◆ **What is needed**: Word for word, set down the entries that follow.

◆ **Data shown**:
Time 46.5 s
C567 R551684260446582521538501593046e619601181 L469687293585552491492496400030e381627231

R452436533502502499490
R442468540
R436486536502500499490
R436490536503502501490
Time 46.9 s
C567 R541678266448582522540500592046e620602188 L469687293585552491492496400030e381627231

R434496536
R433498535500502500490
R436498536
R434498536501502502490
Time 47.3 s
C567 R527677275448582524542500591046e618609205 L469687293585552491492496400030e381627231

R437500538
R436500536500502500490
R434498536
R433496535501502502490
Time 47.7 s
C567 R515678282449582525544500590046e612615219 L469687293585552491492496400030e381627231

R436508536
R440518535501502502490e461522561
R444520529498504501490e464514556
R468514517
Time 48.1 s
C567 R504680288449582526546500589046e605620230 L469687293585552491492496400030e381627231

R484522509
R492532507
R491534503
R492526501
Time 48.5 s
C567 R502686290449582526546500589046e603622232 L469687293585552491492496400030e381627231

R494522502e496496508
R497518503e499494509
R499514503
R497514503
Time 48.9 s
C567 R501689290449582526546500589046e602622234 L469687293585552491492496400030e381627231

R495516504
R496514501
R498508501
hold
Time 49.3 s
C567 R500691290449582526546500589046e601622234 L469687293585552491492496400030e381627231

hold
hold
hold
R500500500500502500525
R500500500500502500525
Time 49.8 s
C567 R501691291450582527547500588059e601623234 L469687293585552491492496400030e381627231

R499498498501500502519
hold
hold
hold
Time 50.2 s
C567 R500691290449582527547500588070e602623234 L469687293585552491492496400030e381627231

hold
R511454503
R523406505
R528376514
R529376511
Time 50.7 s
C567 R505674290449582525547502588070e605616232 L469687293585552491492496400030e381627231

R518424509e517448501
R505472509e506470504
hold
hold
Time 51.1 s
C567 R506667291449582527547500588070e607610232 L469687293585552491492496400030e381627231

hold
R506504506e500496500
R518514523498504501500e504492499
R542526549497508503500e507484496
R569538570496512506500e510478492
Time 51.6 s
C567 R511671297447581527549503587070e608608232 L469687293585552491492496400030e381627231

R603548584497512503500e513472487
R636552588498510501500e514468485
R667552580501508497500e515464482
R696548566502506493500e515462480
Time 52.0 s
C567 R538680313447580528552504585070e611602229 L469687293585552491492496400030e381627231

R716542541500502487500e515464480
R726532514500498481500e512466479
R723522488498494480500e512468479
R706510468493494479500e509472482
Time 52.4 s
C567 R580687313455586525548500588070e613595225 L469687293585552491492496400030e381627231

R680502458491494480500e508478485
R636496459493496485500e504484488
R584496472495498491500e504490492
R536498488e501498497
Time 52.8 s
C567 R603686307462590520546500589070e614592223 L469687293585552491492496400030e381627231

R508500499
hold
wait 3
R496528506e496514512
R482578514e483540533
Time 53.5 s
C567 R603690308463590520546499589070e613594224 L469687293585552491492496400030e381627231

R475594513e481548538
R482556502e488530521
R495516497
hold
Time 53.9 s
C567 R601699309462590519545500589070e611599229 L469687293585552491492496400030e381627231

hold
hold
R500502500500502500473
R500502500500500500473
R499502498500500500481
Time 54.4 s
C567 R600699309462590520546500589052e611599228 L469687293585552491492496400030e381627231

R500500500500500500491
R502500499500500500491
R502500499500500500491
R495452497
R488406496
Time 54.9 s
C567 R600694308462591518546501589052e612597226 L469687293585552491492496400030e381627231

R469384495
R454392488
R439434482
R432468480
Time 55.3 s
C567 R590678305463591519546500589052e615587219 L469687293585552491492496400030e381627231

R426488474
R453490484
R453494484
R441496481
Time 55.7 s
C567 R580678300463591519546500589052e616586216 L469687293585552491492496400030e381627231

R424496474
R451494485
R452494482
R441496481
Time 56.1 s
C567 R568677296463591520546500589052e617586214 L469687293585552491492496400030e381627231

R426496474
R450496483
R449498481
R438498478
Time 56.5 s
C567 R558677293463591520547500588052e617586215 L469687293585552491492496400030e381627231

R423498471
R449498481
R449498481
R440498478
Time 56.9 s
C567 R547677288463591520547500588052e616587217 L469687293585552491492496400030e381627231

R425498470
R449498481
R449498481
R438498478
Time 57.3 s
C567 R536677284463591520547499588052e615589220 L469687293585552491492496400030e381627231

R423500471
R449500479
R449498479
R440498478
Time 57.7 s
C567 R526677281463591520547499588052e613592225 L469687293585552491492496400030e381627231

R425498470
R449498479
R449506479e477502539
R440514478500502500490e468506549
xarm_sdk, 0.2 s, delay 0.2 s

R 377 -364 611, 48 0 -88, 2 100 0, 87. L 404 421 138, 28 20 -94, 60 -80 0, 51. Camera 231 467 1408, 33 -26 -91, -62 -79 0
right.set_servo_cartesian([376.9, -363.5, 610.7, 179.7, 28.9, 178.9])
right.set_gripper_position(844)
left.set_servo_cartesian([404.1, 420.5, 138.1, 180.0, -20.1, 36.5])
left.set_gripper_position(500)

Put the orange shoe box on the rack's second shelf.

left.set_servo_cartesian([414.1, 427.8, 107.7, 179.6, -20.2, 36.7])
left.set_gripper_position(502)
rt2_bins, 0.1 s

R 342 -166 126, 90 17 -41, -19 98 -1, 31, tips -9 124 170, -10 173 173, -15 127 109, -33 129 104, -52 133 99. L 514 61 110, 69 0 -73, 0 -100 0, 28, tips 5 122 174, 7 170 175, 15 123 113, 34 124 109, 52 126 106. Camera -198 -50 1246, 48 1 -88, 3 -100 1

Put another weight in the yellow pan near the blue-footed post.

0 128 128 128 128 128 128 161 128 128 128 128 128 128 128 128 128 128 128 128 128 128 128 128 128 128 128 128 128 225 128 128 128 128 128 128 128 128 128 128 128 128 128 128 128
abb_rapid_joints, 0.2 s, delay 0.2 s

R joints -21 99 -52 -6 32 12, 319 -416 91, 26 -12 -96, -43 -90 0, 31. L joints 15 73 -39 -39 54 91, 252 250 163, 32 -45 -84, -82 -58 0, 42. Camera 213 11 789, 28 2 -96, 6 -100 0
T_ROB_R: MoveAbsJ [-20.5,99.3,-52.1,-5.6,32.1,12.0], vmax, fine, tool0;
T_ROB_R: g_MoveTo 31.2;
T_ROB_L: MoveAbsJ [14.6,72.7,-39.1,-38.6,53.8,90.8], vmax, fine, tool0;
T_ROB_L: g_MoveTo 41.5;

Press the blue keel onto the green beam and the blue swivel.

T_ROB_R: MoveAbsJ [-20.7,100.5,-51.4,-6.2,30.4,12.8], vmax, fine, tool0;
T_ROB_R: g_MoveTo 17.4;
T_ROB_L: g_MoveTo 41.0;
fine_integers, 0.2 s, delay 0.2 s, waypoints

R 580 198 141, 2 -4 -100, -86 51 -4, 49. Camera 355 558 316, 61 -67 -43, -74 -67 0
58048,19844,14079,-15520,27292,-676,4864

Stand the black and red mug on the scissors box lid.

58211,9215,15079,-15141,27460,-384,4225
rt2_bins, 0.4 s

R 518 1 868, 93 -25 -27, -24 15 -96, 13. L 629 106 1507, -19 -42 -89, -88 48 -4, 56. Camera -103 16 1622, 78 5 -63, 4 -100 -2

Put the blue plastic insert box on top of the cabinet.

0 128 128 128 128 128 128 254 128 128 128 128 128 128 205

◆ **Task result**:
Time 46.5 s
C567 R551684260446582521538501593046e619601181 L469687293585552491492496400030e381627231

R452436533502502499490
R442468540
R436486536502500499490
R436490536503502501490
Time 46.9 s
C567 R541678266448582522540500592046e620602188 L469687293585552491492496400030e381627231

R434496536
R433498535500502500490
R436498536
R434498536501502502490
Time 47.3 s
C567 R527677275448582524542500591046e618609205 L469687293585552491492496400030e381627231

R437500538
R436500536500502500490
R434498536
R433496535501502502490
Time 47.7 s
C567 R515678282449582525544500590046e612615219 L469687293585552491492496400030e381627231

R436508536
R440518535501502502490e461522561
R444520529498504501490e464514556
R468514517
Time 48.1 s
C567 R504680288449582526546500589046e605620230 L469687293585552491492496400030e381627231

R484522509
R492532507
R491534503
R492526501
Time 48.5 s
C567 R502686290449582526546500589046e603622232 L469687293585552491492496400030e381627231

R494522502e496496508
R497518503e499494509
R499514503
R497514503
Time 48.9 s
C567 R501689290449582526546500589046e602622234 L469687293585552491492496400030e381627231

R495516504
R496514501
R498508501
hold
Time 49.3 s
C567 R500691290449582526546500589046e601622234 L469687293585552491492496400030e381627231

hold
hold
hold
R500500500500502500525
R500500500500502500525
Time 49.8 s
C567 R501691291450582527547500588059e601623234 L469687293585552491492496400030e381627231

R499498498501500502519
hold
hold
hold
Time 50.2 s
C567 R500691290449582527547500588070e602623234 L469687293585552491492496400030e381627231

hold
R511454503
R523406505
R528376514
R529376511
Time 50.7 s
C567 R505674290449582525547502588070e605616232 L469687293585552491492496400030e381627231

R518424509e517448501
R505472509e506470504
hold
hold
Time 51.1 s
C567 R506667291449582527547500588070e607610232 L469687293585552491492496400030e381627231

hold
R506504506e500496500
R518514523498504501500e504492499
R542526549497508503500e507484496
R569538570496512506500e510478492
Time 51.6 s
C567 R511671297447581527549503587070e608608232 L469687293585552491492496400030e381627231

R603548584497512503500e513472487
R636552588498510501500e514468485
R667552580501508497500e515464482
R696548566502506493500e515462480
Time 52.0 s
C567 R538680313447580528552504585070e611602229 L469687293585552491492496400030e381627231

R716542541500502487500e515464480
R726532514500498481500e512466479
R723522488498494480500e512468479
R706510468493494479500e509472482
Time 52.4 s
C567 R580687313455586525548500588070e613595225 L469687293585552491492496400030e381627231

R680502458491494480500e508478485
R636496459493496485500e504484488
R584496472495498491500e504490492
R536498488e501498497
Time 52.8 s
C567 R603686307462590520546500589070e614592223 L469687293585552491492496400030e381627231

R508500499
hold
wait 3
R496528506e496514512
R482578514e483540533
Time 53.5 s
C567 R603690308463590520546499589070e613594224 L469687293585552491492496400030e381627231

R475594513e481548538
R482556502e488530521
R495516497
hold
Time 53.9 s
C567 R601699309462590519545500589070e611599229 L469687293585552491492496400030e381627231

hold
hold
R500502500500502500473
R500502500500500500473
R499502498500500500481
Time 54.4 s
C567 R600699309462590520546500589052e611599228 L469687293585552491492496400030e381627231

R500500500500500500491
R502500499500500500491
R502500499500500500491
R495452497
R488406496
Time 54.9 s
C567 R600694308462591518546501589052e612597226 L469687293585552491492496400030e381627231

R469384495
R454392488
R439434482
R432468480
Time 55.3 s
C567 R590678305463591519546500589052e615587219 L469687293585552491492496400030e381627231

R426488474
R453490484
R453494484
R441496481
Time 55.7 s
C567 R580678300463591519546500589052e616586216 L469687293585552491492496400030e381627231

R424496474
R451494485
R452494482
R441496481
Time 56.1 s
C567 R568677296463591520546500589052e617586214 L469687293585552491492496400030e381627231

R426496474
R450496483
R449498481
R438498478
Time 56.5 s
C567 R558677293463591520547500588052e617586215 L469687293585552491492496400030e381627231

R423498471
R449498481
R449498481
R440498478
Time 56.9 s
C567 R547677288463591520547500588052e616587217 L469687293585552491492496400030e381627231

R425498470
R449498481
R449498481
R438498478
Time 57.3 s
C567 R536677284463591520547499588052e615589220 L469687293585552491492496400030e381627231

R423500471
R449500479
R449498479
R440498478
Time 57.7 s
C567 R526677281463591520547499588052e613592225 L469687293585552491492496400030e381627231

R425498470
R449498479
R449506479e477502539
R440514478500502500490e468506549
xarm_sdk, 0.2 s, delay 0.2 s

R 377 -364 611, 48 0 -88, 2 100 0, 87. L 404 421 138, 28 20 -94, 60 -80 0, 51. Camera 231 467 1408, 33 -26 -91, -62 -79 0
right.set_servo_cartesian([376.9, -363.5, 610.7, 179.7, 28.9, 178.9])
right.set_gripper_position(844)
left.set_servo_cartesian([404.1, 420.5, 138.1, 180.0, -20.1, 36.5])
left.set_gripper_position(500)

Put the orange shoe box on the rack's second shelf.

left.set_servo_cartesian([414.1, 427.8, 107.7, 179.6, -20.2, 36.7])
left.set_gripper_position(502)
rt2_bins, 0.1 s

R 342 -166 126, 90 17 -41, -19 98 -1, 31, tips -9 124 170, -10 173 173, -15 127 109, -33 129 104, -52 133 99. L 514 61 110, 69 0 -73, 0 -100 0, 28, tips 5 122 174, 7 170 175, 15 123 113, 34 124 109, 52 126 106. Camera -198 -50 1246, 48 1 -88, 3 -100 1

Put another weight in the yellow pan near the blue-footed post.

0 128 128 128 128 128 128 161 128 128 128 128 128 128 128 128 128 128 128 128 128 128 128 128 128 128 128 128 128 225 128 128 128 128 128 128 128 128 128 128 128 128 128 128 128
abb_rapid_joints, 0.2 s, delay 0.2 s

R joints -21 99 -52 -6 32 12, 319 -416 91, 26 -12 -96, -43 -90 0, 31. L joints 15 73 -39 -39 54 91, 252 250 163, 32 -45 -84, -82 -58 0, 42. Camera 213 11 789, 28 2 -96, 6 -100 0
T_ROB_R: MoveAbsJ [-20.5,99.3,-52.1,-5.6,32.1,12.0], vmax, fine, tool0;
T_ROB_R: g_MoveTo 31.2;
T_ROB_L: MoveAbsJ [14.6,72.7,-39.1,-38.6,53.8,90.8], vmax, fine, tool0;
T_ROB_L: g_MoveTo 41.5;

Press the blue keel onto the green beam and the blue swivel.

T_ROB_R: MoveAbsJ [-20.7,100.5,-51.4,-6.2,30.4,12.8], vmax, fine, tool0;
T_ROB_R: g_MoveTo 17.4;
T_ROB_L: g_MoveTo 41.0;
fine_integers, 0.2 s, delay 0.2 s, waypoints

R 580 198 141, 2 -4 -100, -86 51 -4, 49. Camera 355 558 316, 61 -67 -43, -74 -67 0
58048,19844,14079,-15520,27292,-676,4864

Stand the black and red mug on the scissors box lid.

58211,9215,15079,-15141,27460,-384,4225
rt2_bins, 0.4 s

R 518 1 868, 93 -25 -27, -24 15 -96, 13. L 629 106 1507, -19 -42 -89, -88 48 -4, 56. Camera -103 16 1622, 78 5 -63, 4 -100 -2

Put the blue plastic insert box on top of the cabinet.

0 128 128 128 128 128 128 254 128 128 128 128 128 128 205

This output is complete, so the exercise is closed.